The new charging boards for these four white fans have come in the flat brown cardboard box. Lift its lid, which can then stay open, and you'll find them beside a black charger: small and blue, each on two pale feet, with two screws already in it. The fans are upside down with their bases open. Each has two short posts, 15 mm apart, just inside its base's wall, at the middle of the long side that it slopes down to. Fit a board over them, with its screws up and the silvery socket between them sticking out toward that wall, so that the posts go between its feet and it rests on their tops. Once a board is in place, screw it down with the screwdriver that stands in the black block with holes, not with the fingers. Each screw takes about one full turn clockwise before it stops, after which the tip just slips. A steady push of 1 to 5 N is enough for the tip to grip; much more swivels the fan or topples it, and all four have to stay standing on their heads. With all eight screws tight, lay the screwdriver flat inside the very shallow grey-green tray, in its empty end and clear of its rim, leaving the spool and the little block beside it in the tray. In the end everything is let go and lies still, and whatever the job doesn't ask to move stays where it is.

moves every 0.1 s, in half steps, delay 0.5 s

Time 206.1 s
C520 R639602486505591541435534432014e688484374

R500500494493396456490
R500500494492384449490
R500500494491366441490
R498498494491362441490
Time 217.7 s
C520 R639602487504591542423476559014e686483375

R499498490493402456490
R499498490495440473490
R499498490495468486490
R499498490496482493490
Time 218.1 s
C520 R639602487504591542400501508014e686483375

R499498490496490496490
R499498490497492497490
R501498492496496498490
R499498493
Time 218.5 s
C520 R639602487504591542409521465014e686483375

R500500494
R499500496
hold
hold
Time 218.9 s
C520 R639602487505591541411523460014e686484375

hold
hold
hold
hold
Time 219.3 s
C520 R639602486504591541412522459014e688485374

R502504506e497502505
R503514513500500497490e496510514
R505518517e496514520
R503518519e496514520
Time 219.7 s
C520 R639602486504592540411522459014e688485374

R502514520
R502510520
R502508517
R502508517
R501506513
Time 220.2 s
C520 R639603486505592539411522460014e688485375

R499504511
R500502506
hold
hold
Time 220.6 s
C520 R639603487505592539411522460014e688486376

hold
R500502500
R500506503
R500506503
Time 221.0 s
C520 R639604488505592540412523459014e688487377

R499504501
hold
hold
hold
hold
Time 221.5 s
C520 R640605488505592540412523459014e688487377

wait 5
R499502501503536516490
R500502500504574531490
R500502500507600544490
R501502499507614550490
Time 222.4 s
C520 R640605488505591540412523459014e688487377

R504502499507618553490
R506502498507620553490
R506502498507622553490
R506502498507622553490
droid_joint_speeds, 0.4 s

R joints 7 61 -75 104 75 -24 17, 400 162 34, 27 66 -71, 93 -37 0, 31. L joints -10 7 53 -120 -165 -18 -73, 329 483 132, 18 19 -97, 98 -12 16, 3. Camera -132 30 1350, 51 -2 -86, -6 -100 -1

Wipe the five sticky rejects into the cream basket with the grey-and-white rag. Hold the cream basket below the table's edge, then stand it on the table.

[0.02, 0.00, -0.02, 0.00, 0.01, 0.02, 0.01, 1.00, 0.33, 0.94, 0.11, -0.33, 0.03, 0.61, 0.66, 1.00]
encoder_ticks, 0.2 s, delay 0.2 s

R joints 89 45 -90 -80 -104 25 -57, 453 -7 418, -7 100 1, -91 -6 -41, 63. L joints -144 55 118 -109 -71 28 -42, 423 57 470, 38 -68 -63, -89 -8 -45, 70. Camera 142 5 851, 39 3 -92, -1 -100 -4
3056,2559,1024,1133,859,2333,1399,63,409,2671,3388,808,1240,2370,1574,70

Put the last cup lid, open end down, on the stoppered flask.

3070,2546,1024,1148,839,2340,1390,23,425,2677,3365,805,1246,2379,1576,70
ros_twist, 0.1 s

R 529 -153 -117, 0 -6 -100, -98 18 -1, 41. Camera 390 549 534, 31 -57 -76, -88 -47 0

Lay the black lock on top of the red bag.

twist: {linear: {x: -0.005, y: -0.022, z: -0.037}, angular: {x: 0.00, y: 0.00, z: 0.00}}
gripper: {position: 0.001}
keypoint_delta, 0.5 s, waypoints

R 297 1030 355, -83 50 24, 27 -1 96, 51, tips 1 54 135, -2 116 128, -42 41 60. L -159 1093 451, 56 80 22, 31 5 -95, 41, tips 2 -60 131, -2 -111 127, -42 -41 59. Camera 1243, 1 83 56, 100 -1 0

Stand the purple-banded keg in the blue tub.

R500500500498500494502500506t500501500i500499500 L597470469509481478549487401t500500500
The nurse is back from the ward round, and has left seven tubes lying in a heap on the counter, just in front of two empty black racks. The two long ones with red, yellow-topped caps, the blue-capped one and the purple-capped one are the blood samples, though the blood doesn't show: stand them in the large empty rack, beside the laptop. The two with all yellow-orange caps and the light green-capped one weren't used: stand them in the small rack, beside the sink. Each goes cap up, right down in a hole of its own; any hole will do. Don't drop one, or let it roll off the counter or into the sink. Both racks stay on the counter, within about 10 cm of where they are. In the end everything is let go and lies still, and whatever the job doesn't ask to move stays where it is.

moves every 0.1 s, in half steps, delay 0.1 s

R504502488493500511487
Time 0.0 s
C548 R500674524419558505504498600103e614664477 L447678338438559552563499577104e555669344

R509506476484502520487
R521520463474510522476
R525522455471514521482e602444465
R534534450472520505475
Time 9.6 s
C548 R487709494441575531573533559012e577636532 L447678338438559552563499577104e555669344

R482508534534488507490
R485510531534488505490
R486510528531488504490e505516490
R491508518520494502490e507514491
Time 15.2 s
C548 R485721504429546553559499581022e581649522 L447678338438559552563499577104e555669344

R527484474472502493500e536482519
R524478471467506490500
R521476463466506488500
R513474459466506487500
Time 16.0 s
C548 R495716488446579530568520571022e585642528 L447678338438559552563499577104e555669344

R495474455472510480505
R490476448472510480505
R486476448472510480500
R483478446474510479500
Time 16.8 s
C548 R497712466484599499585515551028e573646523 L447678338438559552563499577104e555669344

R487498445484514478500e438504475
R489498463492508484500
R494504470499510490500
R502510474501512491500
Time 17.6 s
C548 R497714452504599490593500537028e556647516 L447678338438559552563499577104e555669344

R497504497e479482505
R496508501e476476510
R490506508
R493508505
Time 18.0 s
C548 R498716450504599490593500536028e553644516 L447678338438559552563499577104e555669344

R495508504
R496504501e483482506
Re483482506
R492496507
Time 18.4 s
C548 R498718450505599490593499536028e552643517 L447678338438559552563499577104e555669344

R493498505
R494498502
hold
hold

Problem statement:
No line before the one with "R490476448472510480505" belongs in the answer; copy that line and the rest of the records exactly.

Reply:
R490476448472510480505
R486476448472510480500
R483478446474510479500
Time 16.8 s
C548 R497712466484599499585515551028e573646523 L447678338438559552563499577104e555669344

R487498445484514478500e438504475
R489498463492508484500
R494504470499510490500
R502510474501512491500
Time 17.6 s
C548 R497714452504599490593500537028e556647516 L447678338438559552563499577104e555669344

R497504497e479482505
R496508501e476476510
R490506508
R493508505
Time 18.0 s
C548 R498716450504599490593500536028e553644516 L447678338438559552563499577104e555669344

R495508504
R496504501e483482506
Re483482506
R492496507
Time 18.4 s
C548 R498718450505599490593499536028e552643517 L447678338438559552563499577104e555669344

R493498505
R494498502
hold
hold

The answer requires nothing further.